Betrachten der eigenen Gedanken
Irgendwann habe ich begonnen meine Gedanken bewusst zu beobachten. Es ist wirklich abgefahren was ich da alles zu sehen bekommen habe. Spannend ist, dass der Geist es nicht leiden kann beobachtet zu werden. Beleidigt zieht er sich zurück um dann, zu gegebener Zeit und in einem unbeachteten Moment einen neuen Angriff zu starten. Häufig mit Erfolg.
Kleine Frage, große Wirkung
Das wirksamste Mittel ist vom „nowhere“ zum „Now here“ (Jetzt und Hier) zu gelangen. Leichter gesagt als getan, denkst Du Dir vielleicht. Aber wer dachte eben diesen Gedanken? Du! Und wer bist „Du“?
Ramana Maharshi hat dazu ein kleines Buch verfasst und mit diesem spirituellen „Frage / Antwortspiel“ eine Lehre zur Selbstergründung entwickelt.
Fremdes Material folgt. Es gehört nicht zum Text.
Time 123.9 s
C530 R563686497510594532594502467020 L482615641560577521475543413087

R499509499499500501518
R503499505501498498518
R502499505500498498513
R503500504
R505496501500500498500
Anfangs dachte ich „So einfach kann das nicht sein!“. Doch als ich es einfach mal probiert habe, kam erstaunliches dabei raus. Nicht nur, dass ich diese Fragen gefühlt 10.000x denken musste – es wurde ruhiger in meinem Kopf. Das Ego wirkte schon fast beleidigt, denn jeder destruktive Gedanke wird sofort im Keim erstickt. Ich stelle immer wieder fest, dass so viele Gedanken nur ein Kartenhaus aus Erinnerungen, Erfahrungen und Schlussfolgerungen ist, das bei näherer Betrachtung in sich zusammenfällt.
Alle neuen Gedanken und Erlebnisse werden durch diesen fragilen Filter unserer Erfahrungen gejagt und ständig verglichen und entsprechend bewertet. Und meist auch noch ernst genommen.
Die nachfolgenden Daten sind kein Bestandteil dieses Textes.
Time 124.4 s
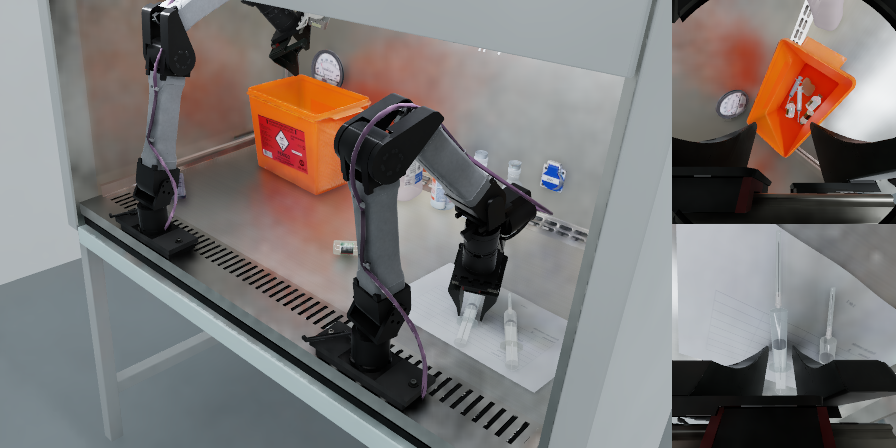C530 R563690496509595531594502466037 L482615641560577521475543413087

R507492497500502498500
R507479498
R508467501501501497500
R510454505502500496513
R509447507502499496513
Und was bringen diese Gedanken?
Was geschehen ist, ist geschehen. Ich kann durch Denken die Vergangenheit nicht verändern. Außer sie vielleicht schön oder schlecht zu denken. Aber sie ändern sich trotzdem nicht, egal wie sehr ich es mir auch wünsche, verzweifle oder wehklage.
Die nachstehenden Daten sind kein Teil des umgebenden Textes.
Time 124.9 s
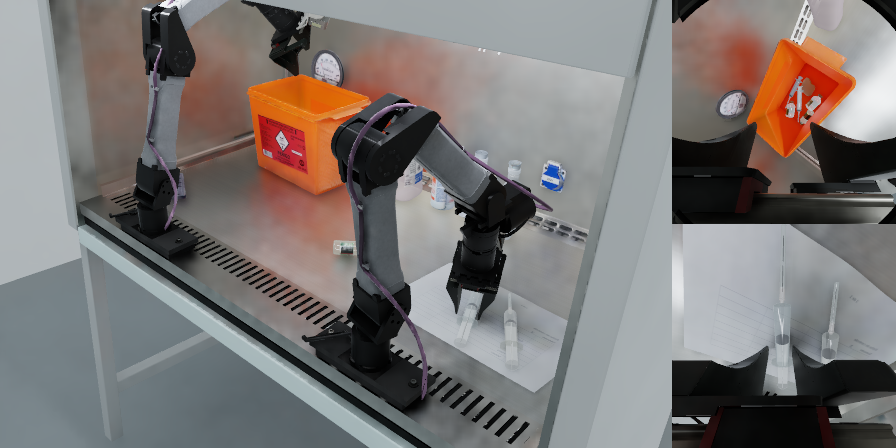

Und die Gedanken über die Zukunft? Mal ehrlich – wieviel Deiner Zukunftspläne bzw. Gedanken von vor 10 oder 20 Jahren sind genau so eingetreten – egal ob Träume oder Befürchtungen?
In meinen „NOW HERE“ Meditationen komme ich zur Ruhe. Hier und jetzt. Ich kann denken was ich will, es ändert sich nichts. Auch wenn es nur für die Dauer einer Meditation anhalten sollte, so ist das zumindest ein kleiner Zeitraum von Freiheit, der sich groß anfühlt.
Durch immer häufigeres Gewahr sein im Jetzt, bekommst Du im Geist die Kapazitäten, Dich für Neues zu öffnen und unvoreingenommen an die Dinge heranzugehen, die Dich erwarten.
Ehrlicherweise mochte ich lange diese Erkenntnis nicht sonderlich, entbindet sie mich doch jedweder Kontrolle über mein Leben, denken und Sein.